Moving forward.

November 22, 2012
By

“Life is like riding a bicycle. To keep your balance, you must keep moving.”
― Albert Einstein

When I first started writing, things went real good, and my career moved fast. Seriously, fast. As in I wrote my first piece of fiction in 2003, and sold my first novel to Berkley, on proposal, in 2005. I’d never even written a full novel before, and before I was done writing that first one I had three other contracts. I was lucky in that I was writing what was hot, when the genre started to get really noticed by big publishers, and that I seemed to be good at it.

I was also really uneducated about the whole industry. At the time this was happening I didn’t get that it was unusual and that many writers struggled for years before selling. When I did start to get an inkling of how easy I’d had it, I knew there would come a time for me to pay my dues, but I never anticipated it would be in a way that affected my whole life, and not just my writing.

Several months ago I came out of the closet- so to speak- about what’s been going on in my life for the past couple years. I did it on the Genreality group blog because I’m there every Tuesday and the blog is all about life as a professional writer. I’d talked about the health issues full-time writers face many times, usually to do with the body, but in this Healthy Writer post I talked about the heart, spirit and soul of it. Since then I’ve heard from and talked to so many writers who have suffered from/dealt with mental health issues that it’s surprised me there wasn’t more out there about it.

Right now, I’m in the ‘keep on moving forward’ stage of things. My motivation is there, but my concentration still isn’t what it used to be. I still get disappointed in myself because I set goals and then can’t meet them, the thing is, I’m setting my goals according to what I used to be able to do, and not allowing for easing back into things.

Example: I really wanted to have ONE CHOICE release in August when I went to AAD in New Orleans, but I never got it written in time. In fact, I’m still writing it. This is frustrating to me because it’s only a short story, and I know I could used to be able to write that in a weekend. The issue isn’t all finding the time to write. If I’m honest, I can find the time. The problem is when I do find the time, I have a very hard time sitting down and concentrating.

Then, it seems like every time I do get focussed and moving forward on my writing, something happens. Work calls, someone knocks on the door, a friends calls asking for a favor that for whatever reason I feel I can’t say no to. I find myself getting very frustrated, but I just keep telling myself to keep moving forward. I think this is a lesson everyone needs… things are rarely smooth going in life, and the key to success in whatever you choose to do is to keep moving forward.

Am I right? Or am I wrong?

4 Responses to Moving forward.

  1. November 22, 2012 at 11:47 am

    Read this, and Healthy Writer, and yeah, you got it.
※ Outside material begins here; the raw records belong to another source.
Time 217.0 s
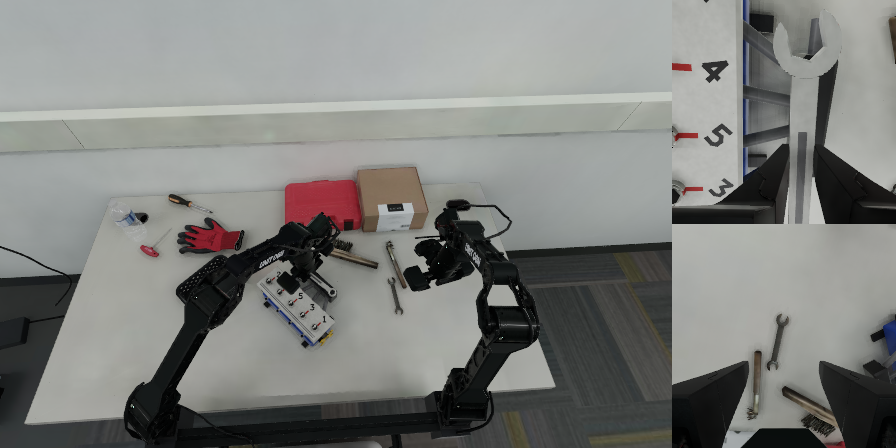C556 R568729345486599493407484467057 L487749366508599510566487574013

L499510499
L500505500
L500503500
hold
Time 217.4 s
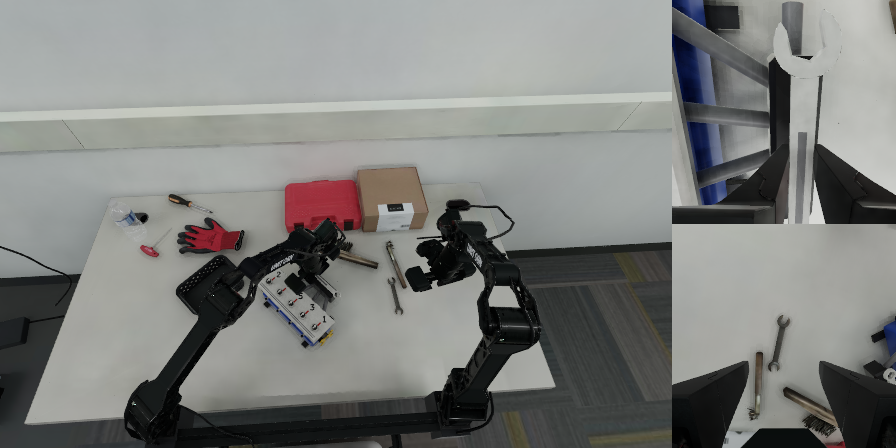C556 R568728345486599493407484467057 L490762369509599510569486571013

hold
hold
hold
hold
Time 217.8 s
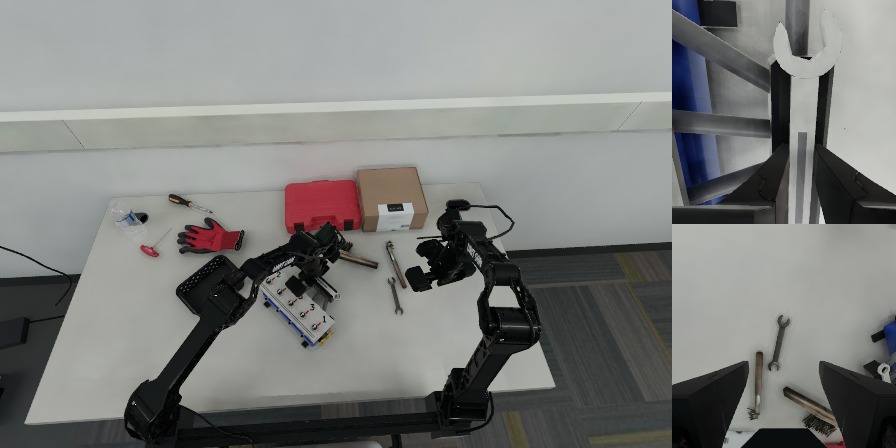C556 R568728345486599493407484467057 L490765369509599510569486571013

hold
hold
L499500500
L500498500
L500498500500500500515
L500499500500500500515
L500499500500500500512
I am new to publishing, though not writing, and for the last three years I’ve been struggling with depression as well. Probably longer, but three years ago a true friend said “You’re depressed,” without judgment, and then a second friend said same. Hmm. Cuz yeah, I thought too just stop whining and get over it. I have always been single (like you 90%), over the last five years have cleaned out my “friends’ closet” and gotten real about what I deserve and expect from people I call friends, and despite a full-time job am usually alone. I teach, so my time is always spent with 20yr olds, which is tough, since we’re completely at different places and they’re my students (hello!). I struggle with my own deadlines and not making them — but I’ve always had that. Don’t know why. Sitting down is the hardest thing… maybe harder when you have success like yours. I am also out of shape and dealing with hormonal stuff. Oy–what a cocktail! The good news is that I feel better than I did 3yrs ago, I’m published and nearly finished with #2, and I have rethought my ambitions and goals for writing. Keep moving forward, but put boundaries in place to protect your time and focus. Maybe even on your voicemail or email; for instance, on my work email I have a notice that I won’t return emails after Friday 3 pm until Monday 8 am. I’ve found that people have gotten used to it; I even get people kind of enviously mentioning it to me. I also have a statement on my voicemail that I am not around Friday afternoons to Monday morning, except in emergencies. It feels funny at first, but works. Good luck.

  2. Shawna
    November 22, 2012 at 11:58 am

    It’s all about understanding your capacity and limitations NOW, not base it on what you use to be able to do. And you are so right, most importantly, keep moving forward.

  3. November 22, 2012 at 12:11 pm

    Elyse,

    Thanks so much for sharing yourself with me. It’s tough, and I’m glad to hear you’re still moving forward. It’s really all we can do. *hug*
    I think setting the email notice and such is very smart. I might just do that! :)

  4. November 22, 2012 at 12:12 pm

    Thanks, Shawna for understanding, and sticking with me!